Of course, while we were admiring these poets not one of us had an inkling that their translator was one of the greatest poets of the century. That began to change with the publication of Miłosz’s Selected Poems in 1973 and other translations that followed, displaying a poet capable of a wide range of styles, subject matter, depth of ideas, and imagination combined with an eloquence rarely encountered in other poetry of the day.
COUNSELS
If I were in the place of young poets
(quite a place, whatever the generation might think)
I would prefer not to say that the earth is a madman’s dream,
a stupid tale full of sound and fury.
It’s true, I did not happen to see the triumph of justice.
The lips of the innocent make no claims.
And who knows whether a fool in a crown,
a wine cup in his hand, roaring that God favors him
because he poisoned, slew and blinded so many,
would not move the onlookers to tears: he was so gentle.
God does not multiply sheep and camels for the virtuous
and takes nothing away for murder and perjury.
He has been hiding so long that it has been forgotten
how he revealed himself in the burning bush
and in the breast of a young Jew
ready to suffer for all who were and who will be.
It is not certain if Ananke awaits her hour
to pay back what is due for the lack of measure and pride.
Man has been given to understand
that he lives only by the grace of those in power.
Let him therefore busy himself sipping coffee, catching butterflies.
Who cares for the Republic will have his right hand cut off.
And yet, the earth merits a bit, a tiny bit, of affection.
Not that I take too seriously consolations of nature,
and baroque ornaments, the moon, chubby clouds
(although it’s beautiful when bird-cherries blossom on the banks of the Wilia).
No, I would even advise to keep farther from nature,
from persistent images of infinite space,
of infinite time, from snails poisoned
on a path in a garden, just like our armies.

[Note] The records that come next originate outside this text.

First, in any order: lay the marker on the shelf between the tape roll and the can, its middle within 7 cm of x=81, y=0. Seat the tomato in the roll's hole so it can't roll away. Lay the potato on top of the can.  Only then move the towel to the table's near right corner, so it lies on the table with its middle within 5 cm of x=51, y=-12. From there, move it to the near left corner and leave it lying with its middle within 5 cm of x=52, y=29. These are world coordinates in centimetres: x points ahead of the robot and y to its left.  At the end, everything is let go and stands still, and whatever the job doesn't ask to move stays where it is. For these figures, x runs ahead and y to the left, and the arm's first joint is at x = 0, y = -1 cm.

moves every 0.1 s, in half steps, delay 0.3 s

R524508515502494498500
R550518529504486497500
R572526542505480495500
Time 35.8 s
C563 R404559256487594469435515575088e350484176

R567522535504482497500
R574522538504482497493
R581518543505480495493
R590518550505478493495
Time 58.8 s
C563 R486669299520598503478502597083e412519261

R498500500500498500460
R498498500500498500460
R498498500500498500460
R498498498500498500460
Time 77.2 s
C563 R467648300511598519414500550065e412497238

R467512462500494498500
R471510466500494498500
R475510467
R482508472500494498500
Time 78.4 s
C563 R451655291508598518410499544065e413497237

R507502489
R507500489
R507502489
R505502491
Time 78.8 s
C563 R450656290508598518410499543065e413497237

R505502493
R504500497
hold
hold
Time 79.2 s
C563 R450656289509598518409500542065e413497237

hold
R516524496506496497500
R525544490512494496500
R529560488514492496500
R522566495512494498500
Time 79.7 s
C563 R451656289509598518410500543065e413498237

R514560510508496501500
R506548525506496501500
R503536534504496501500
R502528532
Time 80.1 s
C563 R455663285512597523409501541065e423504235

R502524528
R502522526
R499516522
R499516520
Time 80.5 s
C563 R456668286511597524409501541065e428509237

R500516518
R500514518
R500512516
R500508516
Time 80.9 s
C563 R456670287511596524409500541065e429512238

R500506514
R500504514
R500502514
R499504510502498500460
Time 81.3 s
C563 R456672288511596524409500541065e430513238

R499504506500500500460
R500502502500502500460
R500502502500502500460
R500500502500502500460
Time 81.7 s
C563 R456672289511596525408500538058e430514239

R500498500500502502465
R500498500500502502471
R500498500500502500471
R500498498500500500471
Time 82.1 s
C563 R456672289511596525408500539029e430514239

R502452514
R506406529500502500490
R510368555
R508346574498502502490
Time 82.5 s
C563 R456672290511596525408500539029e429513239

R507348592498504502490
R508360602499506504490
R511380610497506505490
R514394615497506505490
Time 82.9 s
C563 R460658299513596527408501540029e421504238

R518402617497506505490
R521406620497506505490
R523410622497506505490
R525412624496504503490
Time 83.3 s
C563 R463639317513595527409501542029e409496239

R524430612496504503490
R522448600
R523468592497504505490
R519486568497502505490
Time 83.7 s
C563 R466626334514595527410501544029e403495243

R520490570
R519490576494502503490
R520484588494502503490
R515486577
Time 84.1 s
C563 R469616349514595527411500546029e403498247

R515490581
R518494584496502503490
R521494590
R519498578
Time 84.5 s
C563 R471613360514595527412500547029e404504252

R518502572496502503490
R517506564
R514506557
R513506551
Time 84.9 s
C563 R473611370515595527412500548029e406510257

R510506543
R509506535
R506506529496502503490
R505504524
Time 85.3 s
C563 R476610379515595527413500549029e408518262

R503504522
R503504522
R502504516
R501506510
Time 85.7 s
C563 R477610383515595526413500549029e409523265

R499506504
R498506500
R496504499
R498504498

There is so very much death, and that is why affection
for pigtails, bright-colored skirts in the wind,
for paper boats no more durable than we are…
Interest in Miłosz peaked when he was awarded the Nobel Prize in 1980; his name became as familiar in this country as his leading American counterparts. He often said that Whitman, our bard of democracy, was the poet with whom he felt the greatest affinity, which may explain how an immigrant writing in Polish found a large audience for his poetry in the United States. In a poem called “Ars Poetica,” he wrote:
I have always aspired to a more spacious form
that would be free from the claims of poetry or prose
and would let us understand each other without exposing
the author or reader to sublime agonies.
One problem for a biographer of such an eventful life is what to discuss at length and what to only touch on. In addition to being an immensely learned man with insatiable intellectual curiosity and profound views on a great range of subjects, both in his poems and in his prose, Miłosz lived through the experiences of what could have been half a dozen people. Since Franaszek’s ample biography has been greatly shortened from 960 pages in the original Polish to 526 pages in the English translation, I have no way of judging how much of what is discussed only briefly here—like his quarrel and final break with Herbert—is given more detailed treatment in the original text. I would have been much happier had the entire book been translated. However, even in this shortened version, Franaszek’s biography recommends itself and confirms the stature of Miłosz as an extraordinary figure.